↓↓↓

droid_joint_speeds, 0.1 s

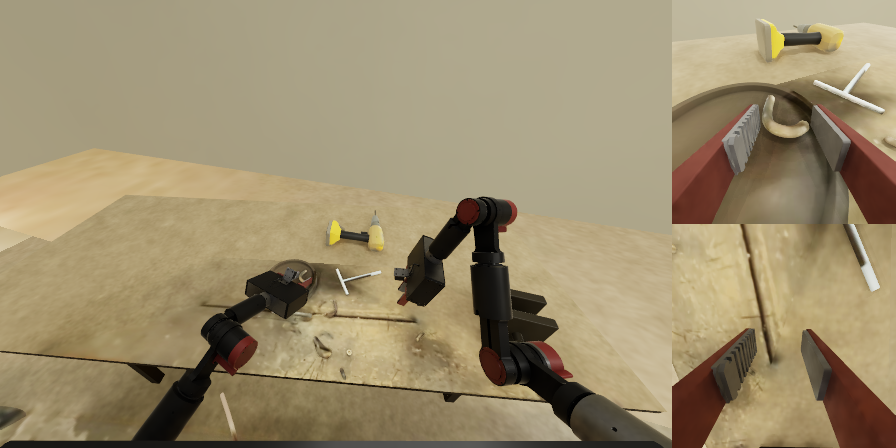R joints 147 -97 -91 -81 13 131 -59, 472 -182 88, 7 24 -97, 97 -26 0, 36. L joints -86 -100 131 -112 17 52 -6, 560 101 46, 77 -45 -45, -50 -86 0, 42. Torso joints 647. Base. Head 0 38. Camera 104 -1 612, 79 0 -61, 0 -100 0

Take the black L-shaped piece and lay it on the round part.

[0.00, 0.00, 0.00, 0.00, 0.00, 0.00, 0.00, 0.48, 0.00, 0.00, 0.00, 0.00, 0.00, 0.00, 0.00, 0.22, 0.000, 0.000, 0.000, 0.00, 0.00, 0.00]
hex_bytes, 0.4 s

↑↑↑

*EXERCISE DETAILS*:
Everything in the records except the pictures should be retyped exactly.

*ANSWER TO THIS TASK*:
droid_joint_speeds, 0.1 s

R joints 147 -97 -91 -81 13 131 -59, 472 -182 88, 7 24 -97, 97 -26 0, 36. L joints -86 -100 131 -112 17 52 -6, 560 101 46, 77 -45 -45, -50 -86 0, 42. Torso joints 647. Base. Head 0 38. Camera 104 -1 612, 79 0 -61, 0 -100 0

Take the black L-shaped piece and lay it on the round part.

[0.00, 0.00, 0.00, 0.00, 0.00, 0.00, 0.00, 0.48, 0.00, 0.00, 0.00, 0.00, 0.00, 0.00, 0.00, 0.22, 0.000, 0.000, 0.000, 0.00, 0.00, 0.00]
hex_bytes, 0.4 s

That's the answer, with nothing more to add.